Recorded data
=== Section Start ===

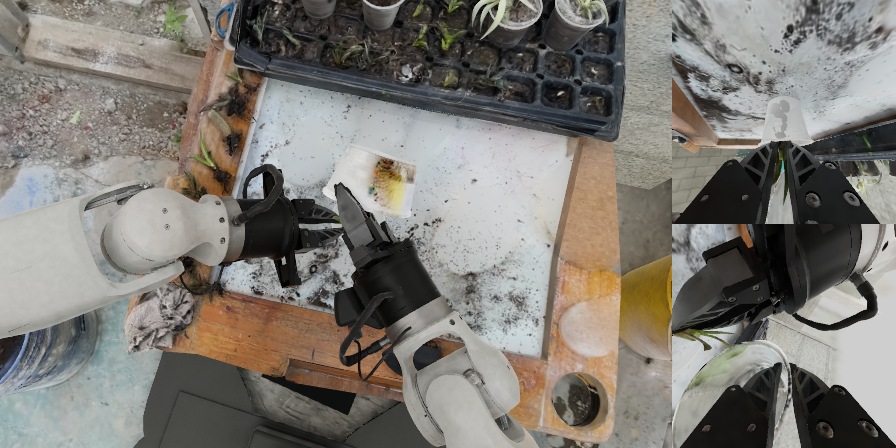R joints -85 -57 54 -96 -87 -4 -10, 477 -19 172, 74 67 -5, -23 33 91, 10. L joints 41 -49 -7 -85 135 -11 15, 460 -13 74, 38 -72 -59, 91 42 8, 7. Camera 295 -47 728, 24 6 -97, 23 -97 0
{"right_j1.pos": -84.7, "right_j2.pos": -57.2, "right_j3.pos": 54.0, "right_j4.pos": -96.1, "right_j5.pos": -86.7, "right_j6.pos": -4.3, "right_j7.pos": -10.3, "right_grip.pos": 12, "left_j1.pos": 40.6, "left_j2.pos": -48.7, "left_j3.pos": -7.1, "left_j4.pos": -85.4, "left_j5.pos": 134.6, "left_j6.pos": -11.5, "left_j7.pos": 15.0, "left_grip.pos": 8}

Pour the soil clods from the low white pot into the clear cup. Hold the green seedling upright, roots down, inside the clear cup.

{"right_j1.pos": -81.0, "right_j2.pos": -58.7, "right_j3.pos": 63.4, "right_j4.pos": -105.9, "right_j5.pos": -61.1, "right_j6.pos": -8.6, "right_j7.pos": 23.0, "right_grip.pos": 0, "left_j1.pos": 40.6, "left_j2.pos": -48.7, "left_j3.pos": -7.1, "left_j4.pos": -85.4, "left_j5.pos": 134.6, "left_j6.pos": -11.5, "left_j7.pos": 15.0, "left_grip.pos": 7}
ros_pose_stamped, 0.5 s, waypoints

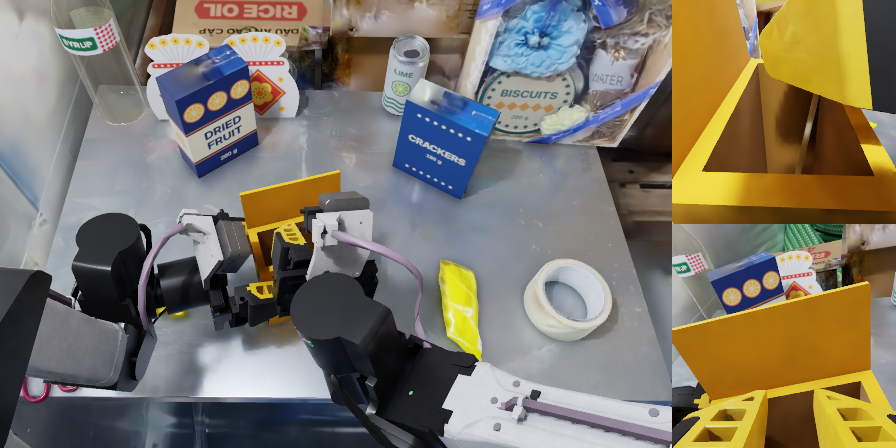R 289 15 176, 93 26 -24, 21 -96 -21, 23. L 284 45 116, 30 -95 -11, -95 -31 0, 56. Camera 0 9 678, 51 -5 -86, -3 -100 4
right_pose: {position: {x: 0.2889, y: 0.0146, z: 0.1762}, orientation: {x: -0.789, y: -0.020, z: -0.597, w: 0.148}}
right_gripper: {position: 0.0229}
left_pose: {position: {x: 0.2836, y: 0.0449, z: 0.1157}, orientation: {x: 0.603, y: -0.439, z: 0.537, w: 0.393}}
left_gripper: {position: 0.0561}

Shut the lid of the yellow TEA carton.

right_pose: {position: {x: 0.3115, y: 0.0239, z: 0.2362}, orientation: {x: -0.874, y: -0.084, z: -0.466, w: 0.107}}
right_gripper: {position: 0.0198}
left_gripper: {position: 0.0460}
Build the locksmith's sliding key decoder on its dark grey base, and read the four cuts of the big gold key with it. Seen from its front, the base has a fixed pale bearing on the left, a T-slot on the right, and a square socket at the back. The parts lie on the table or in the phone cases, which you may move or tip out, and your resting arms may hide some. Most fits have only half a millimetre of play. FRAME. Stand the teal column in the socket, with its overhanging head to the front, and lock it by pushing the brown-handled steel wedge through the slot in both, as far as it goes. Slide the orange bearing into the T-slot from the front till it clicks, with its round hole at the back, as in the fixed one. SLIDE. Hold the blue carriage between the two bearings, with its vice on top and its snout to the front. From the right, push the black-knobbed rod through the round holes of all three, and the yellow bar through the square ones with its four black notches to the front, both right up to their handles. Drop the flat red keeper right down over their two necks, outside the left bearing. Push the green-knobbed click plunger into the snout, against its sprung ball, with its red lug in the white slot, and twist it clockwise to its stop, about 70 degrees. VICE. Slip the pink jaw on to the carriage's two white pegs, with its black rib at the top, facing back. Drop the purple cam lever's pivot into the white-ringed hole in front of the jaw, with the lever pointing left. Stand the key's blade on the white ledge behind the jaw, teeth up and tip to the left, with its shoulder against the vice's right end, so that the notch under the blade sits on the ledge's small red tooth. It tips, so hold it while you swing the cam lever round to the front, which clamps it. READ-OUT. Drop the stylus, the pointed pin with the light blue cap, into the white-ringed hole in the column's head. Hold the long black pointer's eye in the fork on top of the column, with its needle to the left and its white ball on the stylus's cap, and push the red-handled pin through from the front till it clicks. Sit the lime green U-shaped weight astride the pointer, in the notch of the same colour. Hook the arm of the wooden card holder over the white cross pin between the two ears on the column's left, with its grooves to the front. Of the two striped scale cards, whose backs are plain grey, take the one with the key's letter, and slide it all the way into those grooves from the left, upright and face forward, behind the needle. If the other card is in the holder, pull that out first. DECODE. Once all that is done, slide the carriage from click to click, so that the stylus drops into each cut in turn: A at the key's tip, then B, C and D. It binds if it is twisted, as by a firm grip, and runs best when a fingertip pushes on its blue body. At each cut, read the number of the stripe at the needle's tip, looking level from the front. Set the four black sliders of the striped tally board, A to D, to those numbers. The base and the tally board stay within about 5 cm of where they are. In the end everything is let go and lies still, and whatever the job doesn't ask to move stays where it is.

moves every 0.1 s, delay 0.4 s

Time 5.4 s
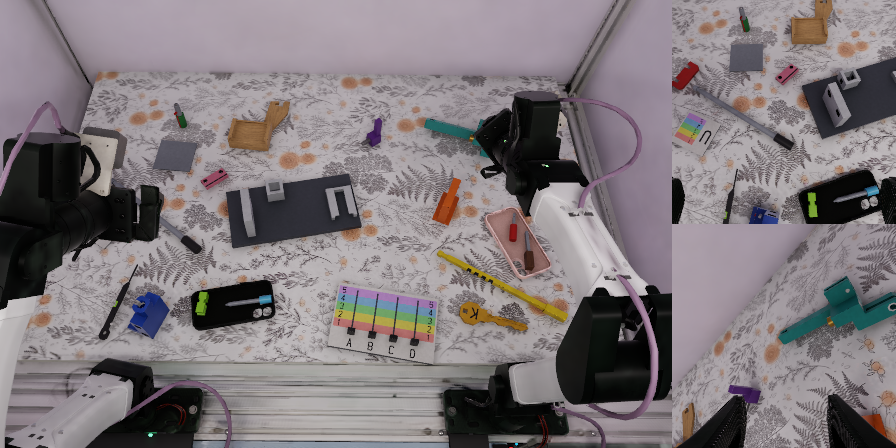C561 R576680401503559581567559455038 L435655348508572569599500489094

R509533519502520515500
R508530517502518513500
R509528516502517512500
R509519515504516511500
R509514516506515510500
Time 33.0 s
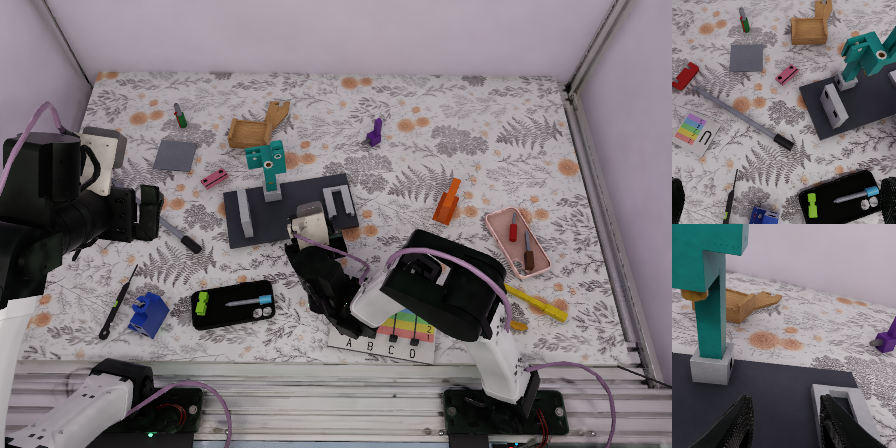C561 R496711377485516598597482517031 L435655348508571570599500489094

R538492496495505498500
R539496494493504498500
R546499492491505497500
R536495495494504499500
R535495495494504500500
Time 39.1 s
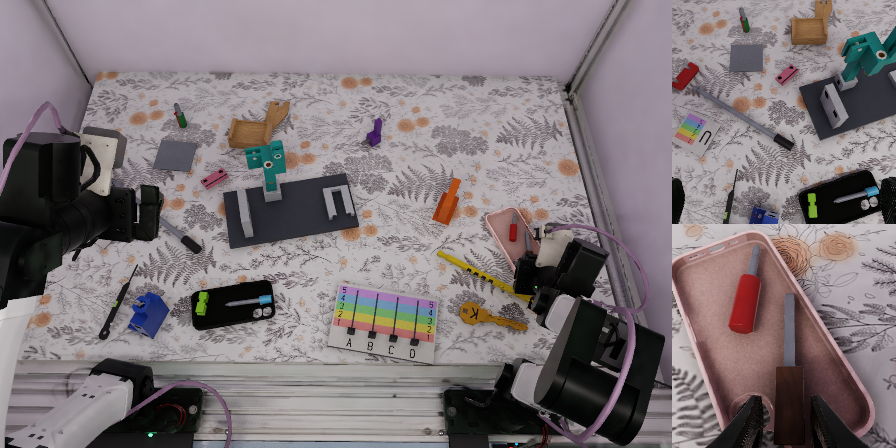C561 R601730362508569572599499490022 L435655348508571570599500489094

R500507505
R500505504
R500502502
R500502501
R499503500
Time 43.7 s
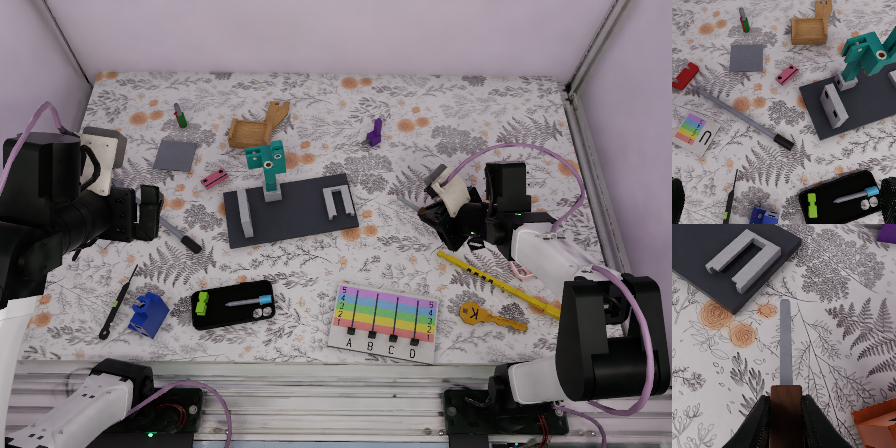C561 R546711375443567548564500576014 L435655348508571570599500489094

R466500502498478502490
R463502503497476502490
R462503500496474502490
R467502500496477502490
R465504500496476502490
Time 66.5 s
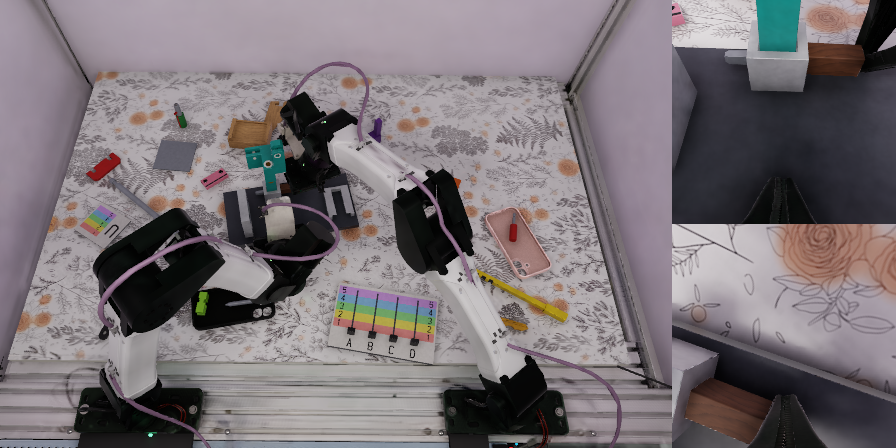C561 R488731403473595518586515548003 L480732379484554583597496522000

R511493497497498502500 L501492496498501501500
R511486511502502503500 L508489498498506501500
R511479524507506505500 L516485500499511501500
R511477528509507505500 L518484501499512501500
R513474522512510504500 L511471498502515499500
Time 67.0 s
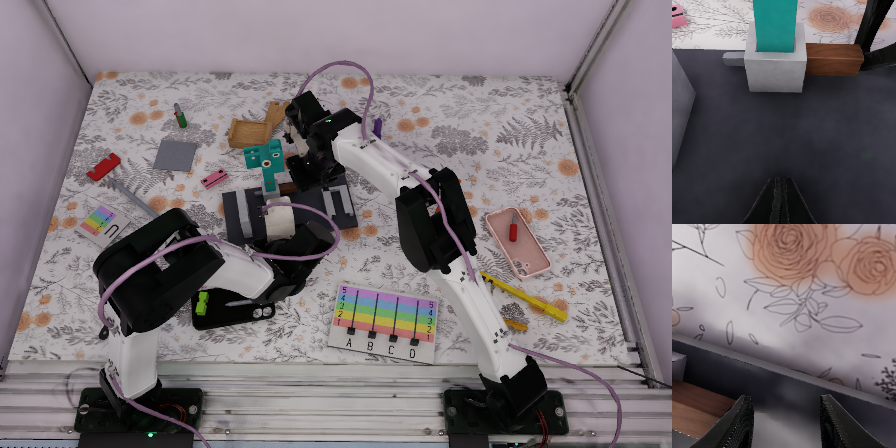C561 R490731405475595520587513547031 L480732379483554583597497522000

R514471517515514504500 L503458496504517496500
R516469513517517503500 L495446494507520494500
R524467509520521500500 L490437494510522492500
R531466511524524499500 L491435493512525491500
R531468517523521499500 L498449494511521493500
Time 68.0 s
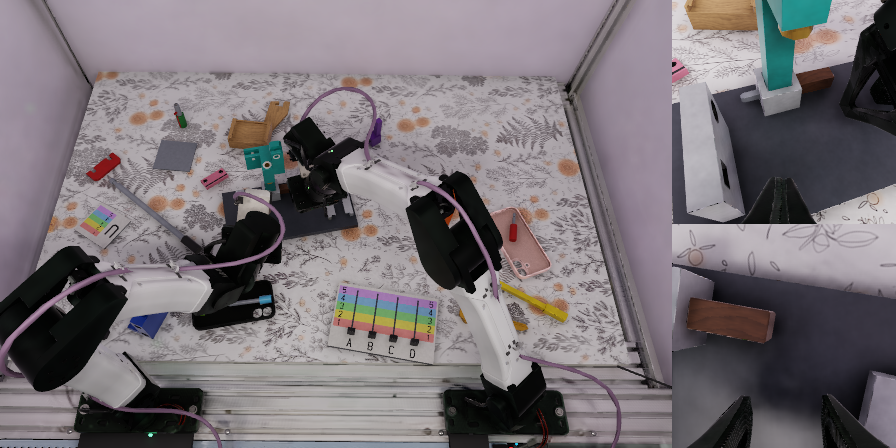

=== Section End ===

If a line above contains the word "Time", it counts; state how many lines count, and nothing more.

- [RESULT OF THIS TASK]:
7